You can generally get away with treating the names as case-preserving (as distinct from case-insensitivity), and you are probably safe in rejecting quoted localparts. But beyond that, even forcibly lowercasing email addresses, is likely to cause problems.
Like it or not, the RFCs have lost. "How Gmail does it" is now how email works in the minds of a stupendous number of people. So if Google says 'johndoe' and 'john.doe' are the same, we're stuck with the reality that 'johndoe' and 'john.doe' are the same.
It’s completely legitimate to use variations on an email address for different accounts on the same website.
Also, it’s useful to make use of +foo or varied usages of dots to create a unique email address for each site: for one thing, it’ll help if one site leaks your email address, then it’ll let you trace the origin of the leak if that email address gets unwanted email.
Finally attempting to deduplicate email addresses before authentication is almost as bad as lowercasing the password before checking if it matches.
There's a line in the Zen of Python: "practicality beats purity". If I can avoid someone filing a bug or a support request by knowing that Gmail has trained people to believe a bunch of distinct (according to RFC) mailboxes actually aren't distinct, I'm going to avoid the support request. The -- by comparison -- minuscule set of users who A) actually understand the relevant specs and B) care enough to yell at me in an HN comment are going to lose that battle every time.
> Gmail has trained people to believe a bunch of distinct (according to RFC) mailboxes actually aren't distinct
I'd be fairly surprised if your average user of gmail knew this: I know it and I use it in part because it lets me _distinguish_ different accounts on the same site. Second-guessing someone who's taking advantage of this feature is more likely to generate tech support requests than not.
Knowledge of the plus trick has gotten pretty widespread. Anecdotally, I know a lot of non-technical people that use a single +spam address to route to a spam folder.
Non-anecdotally, articles with large numbers of views/comments about the trick can be found with a quick Google search on non-techie sites like NYT/HuffPost/BusinessInsider/Buzzfeed/Pinterest/etc. Not that those are definitive, but I think knowledge of this is more widespread than you think.
If you know about gmail plus and dot addressing, and use it for verifying uniqueness, then I'll understand. I'll also probably just use mailinator to make the second and third accounts anyway, but whatever.
If you actually strip the dots and plusses from my email, and start sending stuff to my main address, then I will mark your messages as spam. You need to store the normalized and non-normalized versions of the address. Actually, you need to do this for normalizing on usernames anyway, to make sure you don't mutilate people's Arabic names or anything (Unicode-normalized cursive looks really bad; you need to preserve the original version, while keeping the normalized version around specifically for uniqueness checking).

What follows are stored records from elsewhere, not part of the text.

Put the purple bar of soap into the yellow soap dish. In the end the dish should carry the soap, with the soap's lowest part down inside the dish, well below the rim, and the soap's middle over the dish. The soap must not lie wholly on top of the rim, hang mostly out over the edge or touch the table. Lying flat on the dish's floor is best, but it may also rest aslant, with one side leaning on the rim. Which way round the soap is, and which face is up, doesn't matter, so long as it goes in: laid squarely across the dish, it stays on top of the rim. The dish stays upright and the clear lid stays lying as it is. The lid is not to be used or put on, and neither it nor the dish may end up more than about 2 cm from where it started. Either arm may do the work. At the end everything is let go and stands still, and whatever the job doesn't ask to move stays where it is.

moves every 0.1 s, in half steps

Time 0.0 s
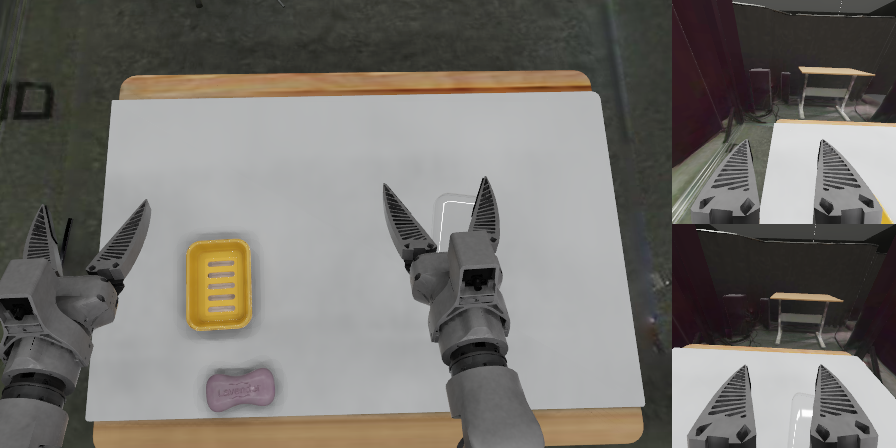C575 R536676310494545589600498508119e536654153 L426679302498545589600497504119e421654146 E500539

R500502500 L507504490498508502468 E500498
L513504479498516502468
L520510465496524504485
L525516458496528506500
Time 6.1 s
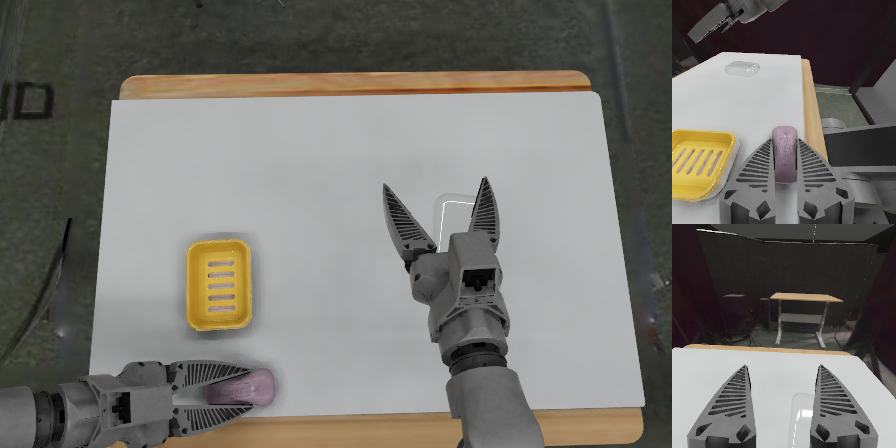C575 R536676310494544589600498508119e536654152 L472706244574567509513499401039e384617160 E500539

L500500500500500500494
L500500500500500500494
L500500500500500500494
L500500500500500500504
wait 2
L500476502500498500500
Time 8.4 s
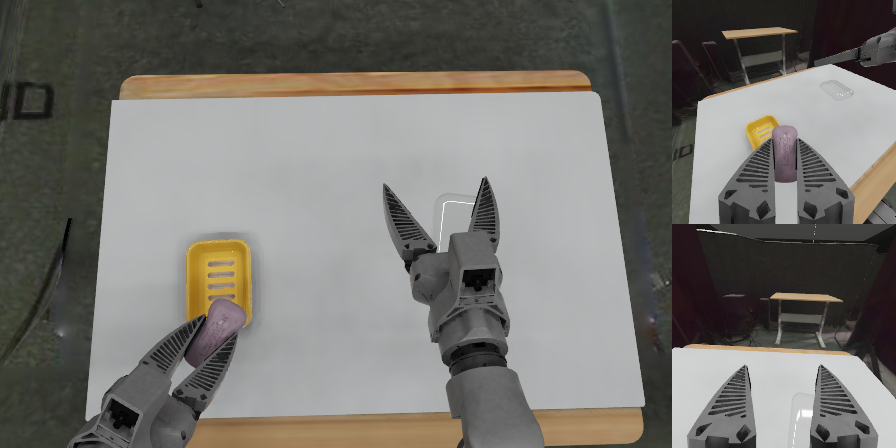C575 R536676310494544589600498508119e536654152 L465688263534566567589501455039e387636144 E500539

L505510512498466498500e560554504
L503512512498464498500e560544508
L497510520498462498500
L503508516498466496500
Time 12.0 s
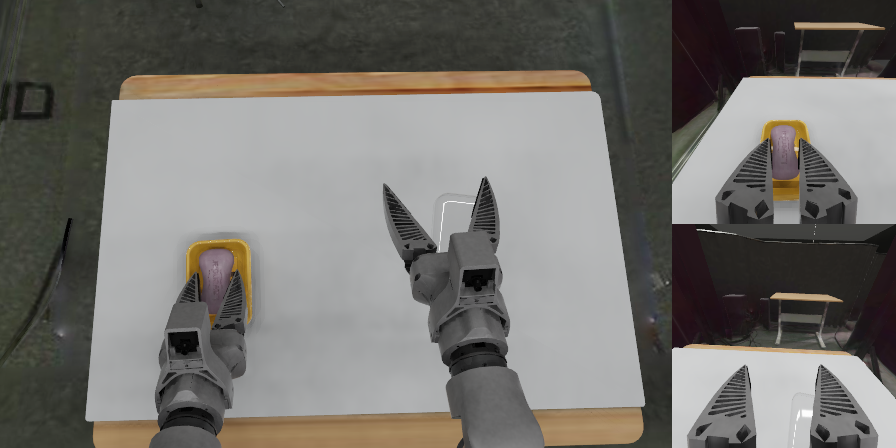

Without questioning this line of thought, it seems like deduplicating by lowercasing and perhaps removing dots is a good choice, but stripping +suffixes seems likely to generate more user annoyance than it prevents. If I filter based on those suffixes and you send me mail and strip the suffix, I'm going to be pissed.
> attempting to deduplicate email addresses before authentication is almost as bad as lowercasing the password before checking if it matches.
I think it's not even close. You have to transmit the content of the email address to the server, since you might need to email the person. Whether you validate/sanitize/perform voodoo on it there is up to you.
You don't have to transmit the password (because one way hashing), and should never do so.
As long as there's one big school where different dots point to different people, no, it's not practical to strip the dots. Your support problem with asking a user to use the same gmail address they used to register is a lot less awkward than if the user can't use a different one.
So only perform normalization on emails whose domains are known to route "+"-trick emails to the same mailbox. Even if you just do this on @gmail.com, it removes a big swath of users that could abuse your promotionals and waste your time with multiple pseudo-accounts.
A harder question is what you should assume about people who run a "+"-tricky email service on their own domain (e.g. federated gmail) and who later switch to using a service that isn't "+"-tricky (e.g. federated gmail user switches to running their own mail server). What's your default policy: default-allow or default-deny? I suspect the answer will have to do more with the amount of potential revenue lost due to such users' likelihood to abuse the plus trick, and less about the technicals of how to address it.
Or remove incentives for having multiple accounts in the first place (even multiple public identities should be something handled by your system without need for re-log), and stop messing with emails. On one hand, even your assumption that a shared inbox implies one person is wrong (I don't like it when people share inboxes and consider it toxic, but it is what it is), and your mitigations are futile (it's between cheap and free to just have an entire domain point to your one inbox - your 'federated gmail' is easily such a case).
You can generally get away with treating the names as case-preserving (as distinct from case-insensitivity), and you are probably safe in rejecting quoted localparts. But beyond that, even forcibly lowercasing email addresses, is likely to cause problems.